The successful candidate will join multi-disciplinary project teams and contribute to research on AI methods, computational methods, and technical workflows for building research, analysis, and decision making, while growing toward increased technical independence.

  • Conduct research in AI-enabled building energy systems research under a given mission area, including generative AI, large language models, and agentic systems for building research applications.
  • Develop and apply generative AI, large language model, and agentic methods for building research applications, including support for data preparation, testing, and technical evaluation.
  • Develop and support analysis methods, modeling workflows, tools, and prototypes for building research applications under guidance from project leads.
  • Contribute to technical products, analyses, and research outputs that support building research and decision making.
  • Contribute to existing building research and engineering projects in these application areas, including projects with established workflows and projects transitioning toward AI-enabled approaches.
  • Execute assigned technical tasks and deliver high-quality work within defined scope, schedule, and project expectations.
  • Work with project teams and collaborators to support technical tasks and respond to project needs.
  • Work effectively within interdisciplinary teams and collaborate closely with mentors, project leads, and teammates.
  • Support proposal development through technical analysis, literature review, or background research.
  • Contribute to technical reports, publications, and presentations related to assigned research.
  • Stay current with relevant literature, methods, and tools in support of assigned research and professional growth.

Applicants are strongly encouraged to submit a full academic or research CV.


Qualifications
Minimum Qualifications:

  • Candidates must have received a PhD within the past five years (60 months) or within the next 8 months from an accredited college or university.

Preferred Qualifications:

PhD in architectural engineering, building science, mechanical engineering, or a closely related field, with strong potential to conduct independent research.

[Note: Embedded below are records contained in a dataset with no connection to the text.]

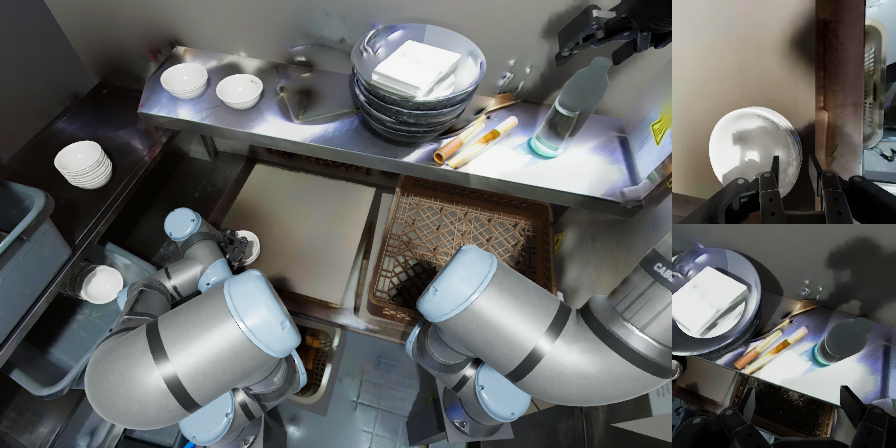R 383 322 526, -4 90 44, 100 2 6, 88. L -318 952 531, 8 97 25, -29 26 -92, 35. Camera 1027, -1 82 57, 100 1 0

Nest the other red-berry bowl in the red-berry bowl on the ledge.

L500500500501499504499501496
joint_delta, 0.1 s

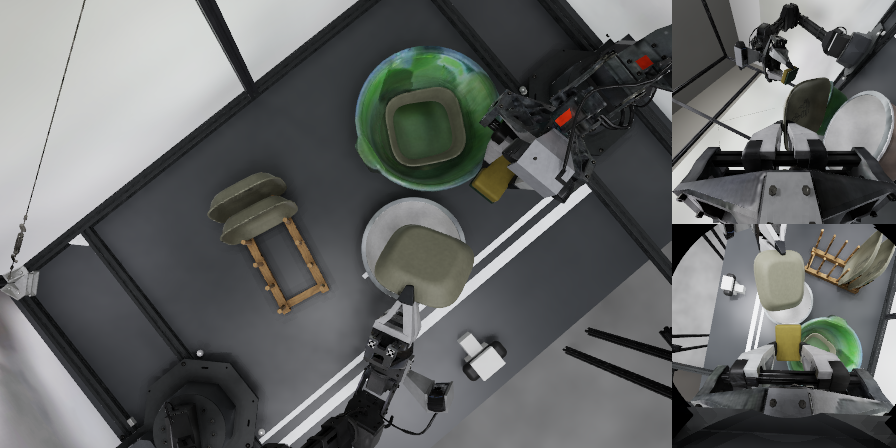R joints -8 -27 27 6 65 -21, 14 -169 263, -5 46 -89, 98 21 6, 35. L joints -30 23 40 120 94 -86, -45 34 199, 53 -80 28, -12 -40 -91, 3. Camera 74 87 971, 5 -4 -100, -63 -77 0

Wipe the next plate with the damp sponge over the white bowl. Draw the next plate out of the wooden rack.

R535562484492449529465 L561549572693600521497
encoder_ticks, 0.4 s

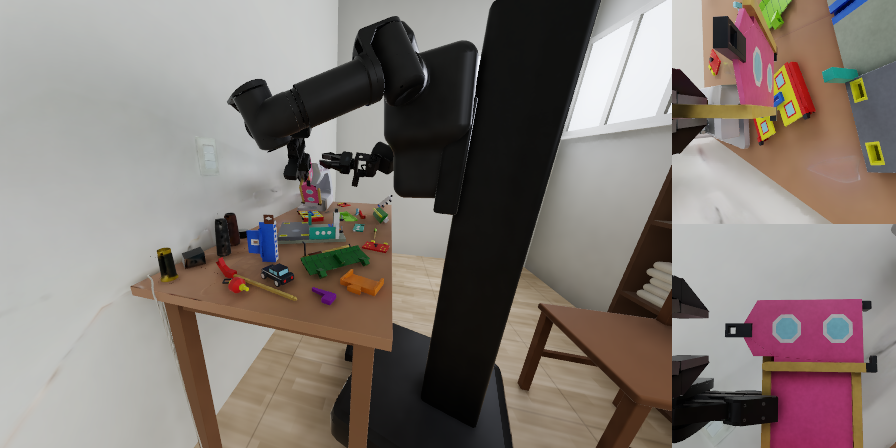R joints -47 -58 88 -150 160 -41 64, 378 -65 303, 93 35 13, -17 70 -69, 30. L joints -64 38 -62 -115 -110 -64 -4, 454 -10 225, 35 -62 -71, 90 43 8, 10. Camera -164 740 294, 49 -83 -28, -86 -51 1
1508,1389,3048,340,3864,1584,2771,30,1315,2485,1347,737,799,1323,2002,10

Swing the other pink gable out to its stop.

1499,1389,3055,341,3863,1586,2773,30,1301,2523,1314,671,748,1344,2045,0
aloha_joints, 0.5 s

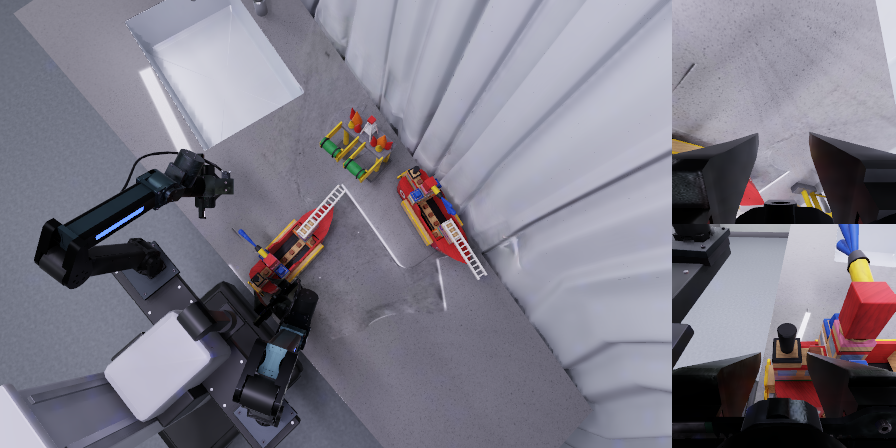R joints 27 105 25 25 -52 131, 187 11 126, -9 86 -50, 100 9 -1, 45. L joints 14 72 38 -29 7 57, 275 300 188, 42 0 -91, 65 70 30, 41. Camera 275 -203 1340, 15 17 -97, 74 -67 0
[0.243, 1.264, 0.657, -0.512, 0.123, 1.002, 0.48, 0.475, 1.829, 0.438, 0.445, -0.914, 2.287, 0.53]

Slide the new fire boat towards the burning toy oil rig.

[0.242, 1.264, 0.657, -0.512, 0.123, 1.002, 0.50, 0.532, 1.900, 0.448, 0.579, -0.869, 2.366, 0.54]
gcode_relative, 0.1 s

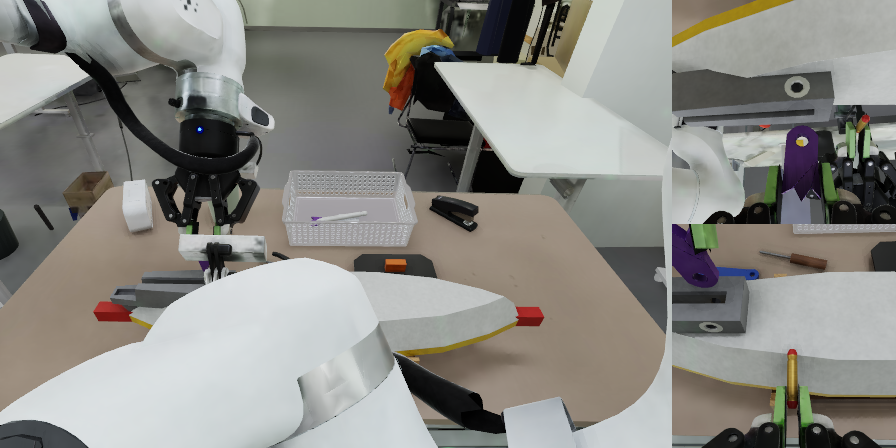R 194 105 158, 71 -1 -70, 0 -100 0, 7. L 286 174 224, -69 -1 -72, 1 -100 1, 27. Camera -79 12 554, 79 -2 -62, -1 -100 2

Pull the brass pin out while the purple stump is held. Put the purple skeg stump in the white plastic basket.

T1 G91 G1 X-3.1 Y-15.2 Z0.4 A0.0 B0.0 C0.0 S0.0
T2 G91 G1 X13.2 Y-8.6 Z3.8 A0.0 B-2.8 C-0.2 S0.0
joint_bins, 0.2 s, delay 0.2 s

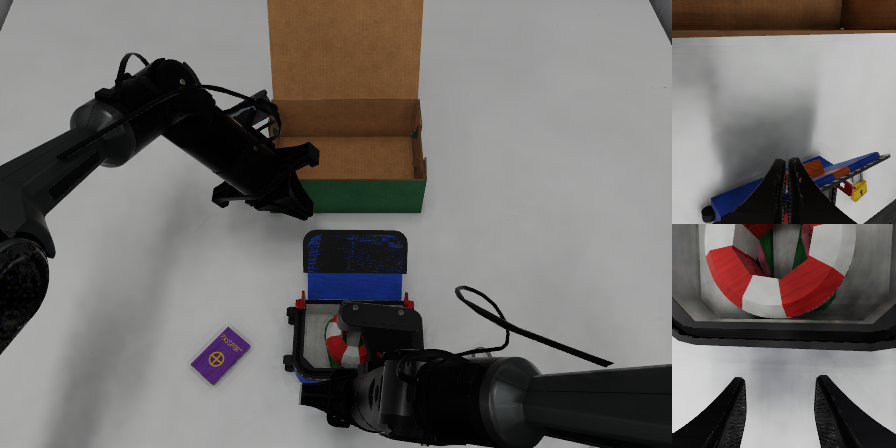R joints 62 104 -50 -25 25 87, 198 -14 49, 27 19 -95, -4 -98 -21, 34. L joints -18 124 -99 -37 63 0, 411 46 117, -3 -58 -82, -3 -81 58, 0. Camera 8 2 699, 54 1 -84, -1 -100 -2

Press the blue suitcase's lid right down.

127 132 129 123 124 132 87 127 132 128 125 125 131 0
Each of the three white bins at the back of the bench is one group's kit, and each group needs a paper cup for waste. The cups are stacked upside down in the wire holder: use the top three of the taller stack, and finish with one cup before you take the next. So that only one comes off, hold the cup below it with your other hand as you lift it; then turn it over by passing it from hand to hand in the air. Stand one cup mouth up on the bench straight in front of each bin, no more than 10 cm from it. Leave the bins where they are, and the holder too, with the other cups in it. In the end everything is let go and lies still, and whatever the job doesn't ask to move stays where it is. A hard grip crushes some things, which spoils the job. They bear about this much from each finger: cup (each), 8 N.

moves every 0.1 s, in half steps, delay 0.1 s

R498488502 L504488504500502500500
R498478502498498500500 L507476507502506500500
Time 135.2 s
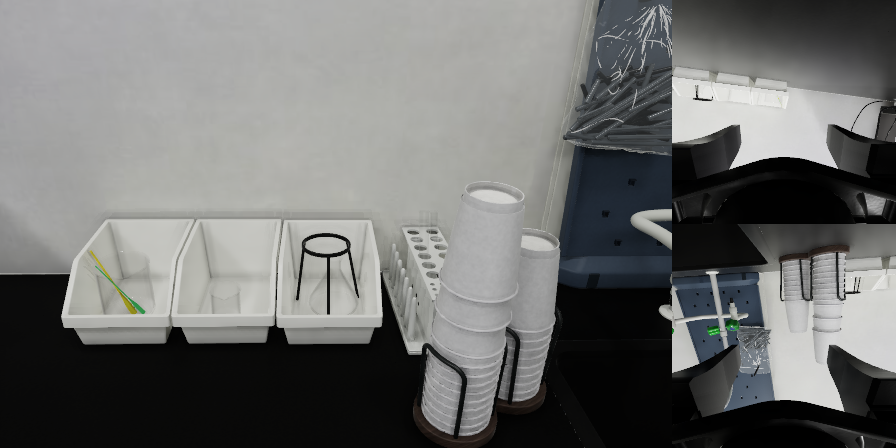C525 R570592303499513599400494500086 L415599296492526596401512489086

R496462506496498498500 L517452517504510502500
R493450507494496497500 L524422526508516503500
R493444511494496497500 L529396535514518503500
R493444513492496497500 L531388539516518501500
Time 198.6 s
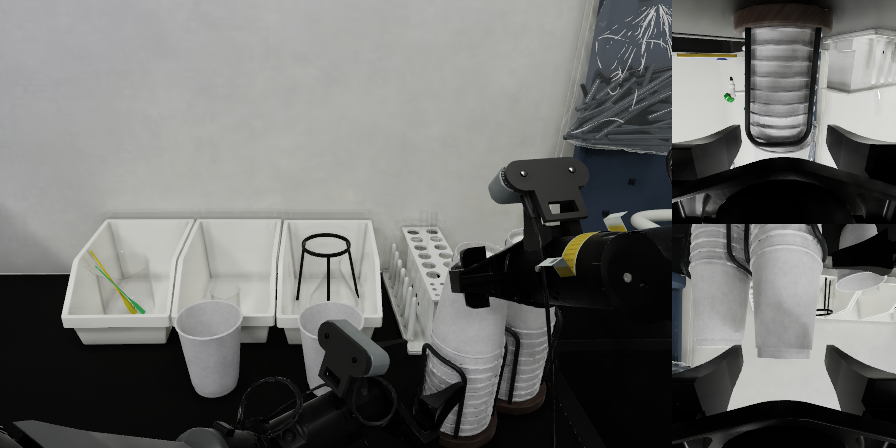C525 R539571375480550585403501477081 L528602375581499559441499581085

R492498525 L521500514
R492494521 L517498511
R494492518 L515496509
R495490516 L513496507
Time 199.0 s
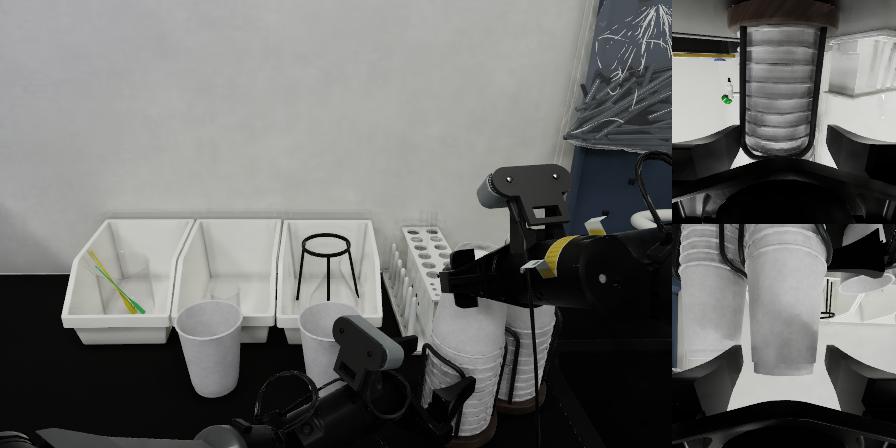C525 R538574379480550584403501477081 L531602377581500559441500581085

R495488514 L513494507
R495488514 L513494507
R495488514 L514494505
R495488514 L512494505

  • Experience conducting building energy system analyses, such as modeling, controls analysis, or system performance evaluation.
  • Experience developing or experimenting with AI or machine learning methods in engineering or scientific research applications.
  • Experience programming in Python or similar languages to support modeling, simulation, or research data analysis.
  • Experience contributing to research projects and delivering technical work within defined project scope and schedule.
  • Experience supporting proposal preparation, such as technical analysis or background research.
  • Record of technical publications or research contributions from doctoral research.
  • Experience communicating research results through presentations or publications.